I felt that the story of Timothy Treadwell
in Grizzly Man contains some rather interesting parallels with the dualism
within the third wave of feminism. Something that immediately jumped out at me
was the underlying perspective that seemed to unearth in Timothy as the documentary
went on. The perspective that I’m talking about seems like it’s almost unconscious
understanding that Timothy seemed to possess is that the force which dominated
his life was doing the same thing to animals. It seemed almost as if they (Timothy
and the bears/animals) in his mind were captives to the same colony, it’s just
he was shackled by his inability to conform to the culture/customs of the
dominate group (human civilization), while the bears weren’t able to conform to
the dominate class because they are a separate species.

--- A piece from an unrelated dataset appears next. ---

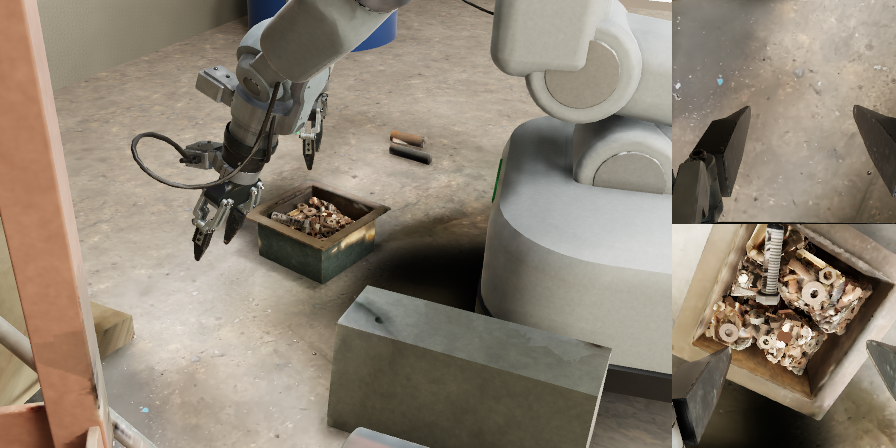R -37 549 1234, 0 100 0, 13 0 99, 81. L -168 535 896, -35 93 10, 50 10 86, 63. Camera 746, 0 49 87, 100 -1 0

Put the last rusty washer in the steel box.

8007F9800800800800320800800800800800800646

In Timothy’s mind there appears to
be this dualism remaining; on the one side is civilization, on the other is him
and the animals. In his “victory” clip toward the end, he talks about how he
protected the bears (that are so important to him) and “beat” those trying to
hurt them. A confluence in struggles, at least in Timothy’s perspective seemed
to have formed sometime along his journey. While I’d like to believe that
Timothy’s relationship with the bears does contain a non-instrumental element
to, I think that he falls short of the third wave, especially in the
holistic/pluralistic perspective that DesJardins talks about in the chapter.
Timothy seems to have this universal look on things, filled with ultimatums and
rejections of the complexity of situations and people, something not characteristic of the third feminism.